Dazu gehört auch die gezielte Informationsverschmutzung in den Medien. Der Konflikt werde nicht die heroische Würde einer klassischen Revolution haben, sondern – so Marche – eher der Logik einer Reality-TV-Show entsprechen. „Die extremsten Meinungen, die grellsten Verschwörungstheorien, die Aussicht auf die spektakulärsten Gewalttaten erhalten am meisten Aufmerksamkeit.“
Ist das Alarmismus oder Lust am Untergang? Spielt hier ein Autor auf der Klaviatur seiner kranken Fantasie? Die Verlockung ist groß, das Buch so zu lesen und es nach einem Seufzer („Du meine Güte!“) zum Altpapier zu legen.

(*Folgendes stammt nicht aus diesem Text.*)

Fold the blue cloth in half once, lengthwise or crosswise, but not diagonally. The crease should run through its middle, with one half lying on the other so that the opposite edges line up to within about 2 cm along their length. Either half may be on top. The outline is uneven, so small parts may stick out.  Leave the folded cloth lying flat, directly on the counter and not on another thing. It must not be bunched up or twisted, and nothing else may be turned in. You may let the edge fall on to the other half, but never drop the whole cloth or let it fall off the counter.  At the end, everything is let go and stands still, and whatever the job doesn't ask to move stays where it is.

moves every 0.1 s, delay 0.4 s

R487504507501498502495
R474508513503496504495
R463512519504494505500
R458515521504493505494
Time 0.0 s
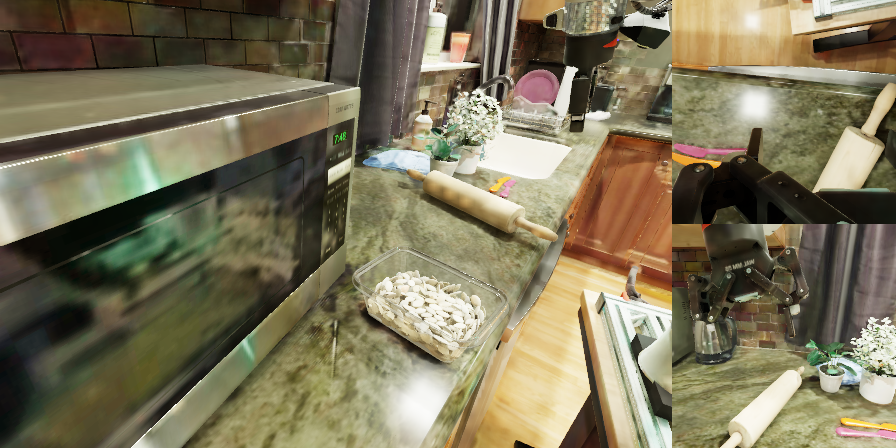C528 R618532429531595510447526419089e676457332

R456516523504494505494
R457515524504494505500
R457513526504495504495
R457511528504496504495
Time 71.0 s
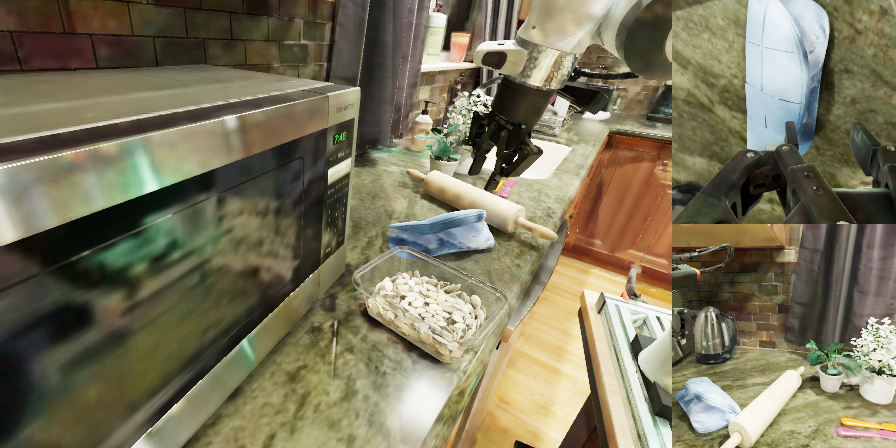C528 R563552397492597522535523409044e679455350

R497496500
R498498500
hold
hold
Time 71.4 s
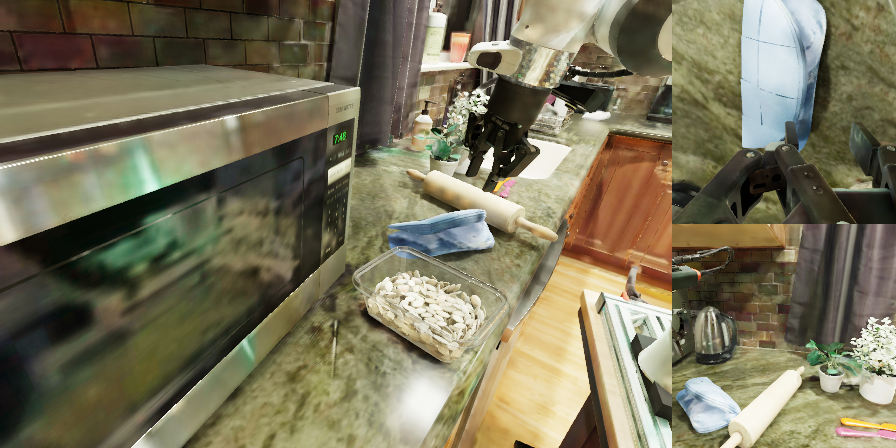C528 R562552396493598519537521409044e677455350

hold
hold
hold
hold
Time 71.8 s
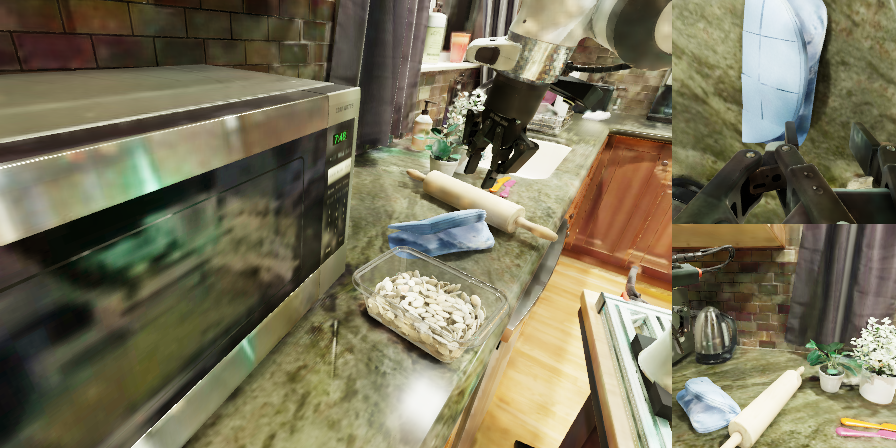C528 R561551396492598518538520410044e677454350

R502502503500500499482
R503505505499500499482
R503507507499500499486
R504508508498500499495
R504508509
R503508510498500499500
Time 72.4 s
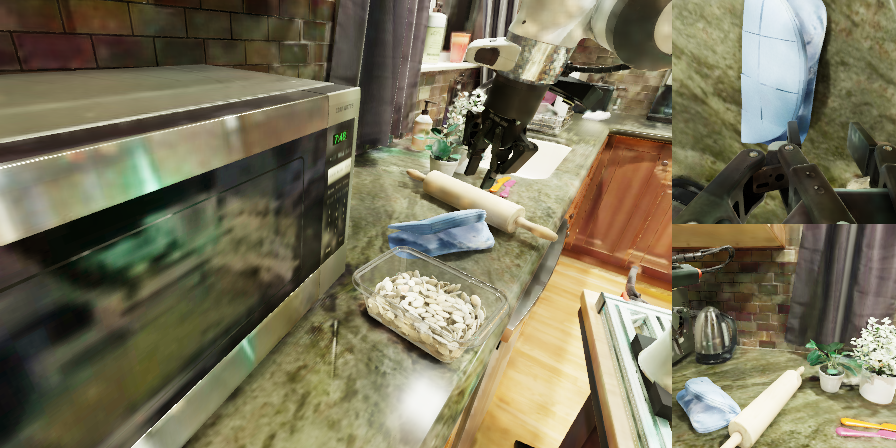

Aber sie verliert Seite um Seite ihre Argumente. Der verstörende Reiz dieser Hochrechnungen ist nicht ihre Exotik, sondern ihre Kongruenz mit der Realität.
Da wirkt es dann fast wie ein ritueller Flaggenappell, wenn der Autor sein Buch mit der Hoffnung auf das „gute“ Amerika beschließt: „250 Jahre lang waren da doch eben auch rechtliche und politische Institutionen, die höchst konkurrierende Interessen und Perspektiven verhandelten und so die größte Demokratie und Wirtschaftsmacht der Welt entwickelten.“ Spätestens jetzt wird deutlich, das Buch will nicht interpretieren sondern appellieren. Es will nicht, dass es so kommt, wie Marche den Teufel an die Wand gemalt hat.
Wer die USA regelmäßig bereist und vielfältige Kontakte pflegt, weiß: In diesem Land gibt es alles und jedes und das genaue Gegenteil zur gleichen Zeit.
Als Zutat wirkt in Marches Roman auch der Anhang über die möglichen Folgen eines mit sich selbst beschäftigten Amerikas für die Rolle Deutschlands. Diese werde in dem Maße wichtiger, wie der große Bruder schwächelt. Ob man aber hierzulande bereit ist, Diplomatie als die zivilisatorische Fähigkeit zu bewahren auch mit denen geordnet umzugehen, deren Weltanschauung man nicht teilt. Ob wir den Traum einer selbstbestimmten und zugleich regelbasierten Zivilisation wachhalten oder – wie bisher meist – den Zerfallstendenzen in „God’s own country“ nacheifern, ist noch sehr die Frage. – Schau’n wir mal!